I did not pursue this possibility seriously until later, shortly after the passing away of my father.
I did start digging in and realized that I was following “rules” that were not true. Here is one such “truth” from the Holy Bible that I can verify from direct personal experience in many cases, that it is not true:
From Proverbs 22:6 - “Train the young in the way they should go; even when old, they will not swerve from it.” That statement is simply false. I had one person try to explain this away when I brought it up, and they stated “we don't judge whether or not a person is saved, only God knows what is in their heart.” Okay, fine enough, but that verse is in no manner addressing salvation-it talks about how to live.
Here is another “truth” from the Holy Bible, it is from Matthew 17:20- He replied, “Because you have so little faith. Truly I tell you, if you have faith as small as a mustard seed, you can say to this mountain, ‘Move from here to there,’ and it will move. Nothing will be impossible for you.”
Okay, how many people have prayed, and prayed and believed and believed for something selfless and good such as healing for another person, and that person was not healed? I can tell you this, based on at least one pastor I know, out of many, many years of praying over many, many people they can count the number of healings on one hand, and have a few fingers left over (including the middle finger). The verse states that only a tiny amount of faith is needed to accomplish huge miracles. I propose that an honest prayer demonstrates at least a “mustard seed” amount of faith. Having the faith to even ask is in fact, faith. But experience proves this statement in the Holy Bible to be false.

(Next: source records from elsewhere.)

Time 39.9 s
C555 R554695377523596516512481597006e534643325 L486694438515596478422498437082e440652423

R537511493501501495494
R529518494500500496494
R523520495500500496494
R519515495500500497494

I don't want to end on a down note, though I must end. Here are a few things I will leave you with and expand upon in future posts.
My son is doing much better now and I am starting to suspect that his recent behavior could be connected to what I am learning about genuine “prayer.”
I am not an Atheist, I do still see sufficient evidence of a creator, The Source of all. My own life experience and the experiences of people who have died and come back to life support this belief.
I am no longer angry at “God.” I put the word God in quotes because the name has various definitions, in this case I am referring to the God of the Holy Bible. I will talk about “God” in another post.
I believe that we are each here for a purpose, and we are not just pawns in God's big fun game of life, but we in fact chose to be here and have this experience. This is just something I am beginning to understand, I don't have a lot to go on yet.
Thank you for reading. I hope to get part 2 of this series written soon. Between now and then I hope you can get out and enjoy life, and make life better for everyone!
PS: The last photo is of Sandy, reminding me to chill out and enjoy life. Wow, I need to trim her nails today!